Países como Noruega y Canadá están capitalizando su estatus de proveedores de bajo riesgo político.
Noruega, se ha consolidado como el principal proveedor de gas para Europa, sustituyendo gran parte del flujo que antes provenía del Este. Por su parte, Canadá con la expansión de infraestructuras como el oleoducto Trans Mountain, busca llevar su crudo pesado a los mercados asiáticos, ofreciendo una alternativa al petróleo del Golfo Pérsico.
La capacidad de Rusia para redirigir su suministro.
Al ofrecer crudo con descuento, Moscú ha encontrado en India y China socios que no sólo aseguran su flujo de caja, sino que actúan como "estabilizadores" del mercado global al evitar que el precio del barril escale a niveles prohibitivos para las economías emergentes.
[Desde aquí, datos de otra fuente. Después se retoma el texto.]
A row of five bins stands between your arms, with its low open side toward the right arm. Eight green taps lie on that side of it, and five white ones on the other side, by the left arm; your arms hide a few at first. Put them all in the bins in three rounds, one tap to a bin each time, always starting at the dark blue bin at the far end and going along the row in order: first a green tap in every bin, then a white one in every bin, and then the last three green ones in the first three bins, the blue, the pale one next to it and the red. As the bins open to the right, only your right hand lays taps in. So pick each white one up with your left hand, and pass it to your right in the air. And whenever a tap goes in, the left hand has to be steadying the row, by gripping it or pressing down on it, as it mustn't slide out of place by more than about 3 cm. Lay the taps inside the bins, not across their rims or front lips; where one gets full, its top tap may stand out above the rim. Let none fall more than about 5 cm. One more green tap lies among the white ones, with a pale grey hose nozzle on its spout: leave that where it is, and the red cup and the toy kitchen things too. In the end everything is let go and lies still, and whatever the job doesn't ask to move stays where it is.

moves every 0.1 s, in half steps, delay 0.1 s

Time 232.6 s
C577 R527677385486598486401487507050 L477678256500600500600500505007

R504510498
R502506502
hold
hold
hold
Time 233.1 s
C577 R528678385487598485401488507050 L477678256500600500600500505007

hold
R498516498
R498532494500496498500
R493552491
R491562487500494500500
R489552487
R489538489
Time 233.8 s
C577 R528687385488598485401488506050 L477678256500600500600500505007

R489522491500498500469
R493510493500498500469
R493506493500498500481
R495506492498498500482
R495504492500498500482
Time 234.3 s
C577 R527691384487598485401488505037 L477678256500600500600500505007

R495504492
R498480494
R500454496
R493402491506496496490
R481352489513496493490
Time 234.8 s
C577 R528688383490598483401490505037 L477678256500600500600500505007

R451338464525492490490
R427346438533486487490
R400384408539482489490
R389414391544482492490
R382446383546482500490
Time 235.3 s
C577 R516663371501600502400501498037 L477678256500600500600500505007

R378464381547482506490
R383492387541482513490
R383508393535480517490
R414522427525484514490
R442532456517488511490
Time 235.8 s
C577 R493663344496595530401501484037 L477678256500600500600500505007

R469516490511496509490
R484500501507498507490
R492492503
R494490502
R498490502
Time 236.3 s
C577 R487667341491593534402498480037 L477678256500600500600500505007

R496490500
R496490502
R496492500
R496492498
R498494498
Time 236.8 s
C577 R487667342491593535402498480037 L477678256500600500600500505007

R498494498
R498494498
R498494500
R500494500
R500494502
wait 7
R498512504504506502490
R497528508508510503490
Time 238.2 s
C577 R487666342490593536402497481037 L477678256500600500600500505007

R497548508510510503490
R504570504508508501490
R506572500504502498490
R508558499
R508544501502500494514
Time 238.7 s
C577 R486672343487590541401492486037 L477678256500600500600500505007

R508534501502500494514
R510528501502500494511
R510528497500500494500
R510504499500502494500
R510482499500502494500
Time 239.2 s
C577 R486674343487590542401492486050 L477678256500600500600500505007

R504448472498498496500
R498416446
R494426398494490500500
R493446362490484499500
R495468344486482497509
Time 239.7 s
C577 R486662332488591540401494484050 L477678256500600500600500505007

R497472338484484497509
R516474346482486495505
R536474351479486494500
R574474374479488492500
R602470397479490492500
Vulnerabilidades Críticas en la Cadena de Suministro
El impacto en Asia es particularmente agudo debido a su dependencia estructural.
La alerta en Corea del Sur es vital; la fabricación de chips es extremadamente intensiva en energía. Un aumento en los costos operativos o cortes de suministro podrían generar una crisis de oferta tecnológica global.
Lo que para Noruega es una ganancia extraordinaria, para Sri Lanka o Filipinas es una crisis de balanza de pagos que obliga a medidas drásticas de austeridad energética.
La Inflación en Europa y el dilema de EE. UU.
Europa: El riesgo no es solo el precio de la gasolina, sino el efecto dominó. La energía más cara eleva los costos de transporte y producción industrial, lo que obliga a los bancos centrales a mantener tipos de interés altos, frenando el crecimiento económico.
EE. UU.: Aunque es el mayor productor de petróleo del mundo, sus refinerías de la Costa del Golfo están configuradas para procesar crudos que a menudo importa. Cualquier inestabilidad climática o bélica que afecte estas instalaciones genera una desconexión: las petroleras ganan más, pero el ciudadano paga más en la gasolinera, lo que tiene un alto costo político.
El factor del Estrecho de Ormuz
El riesgo de cierre de este paso sigue siendo la "opción nuclear" del mercado. Si el flujo por Ormuz se viera interrumpido, no habría capacidad excedente en el resto del mundo (ni en EE. UU. ni en la OPEP+) que pudiera compensar la pérdida de los cerca de 20 millones de barriles diarios que transitan por allí.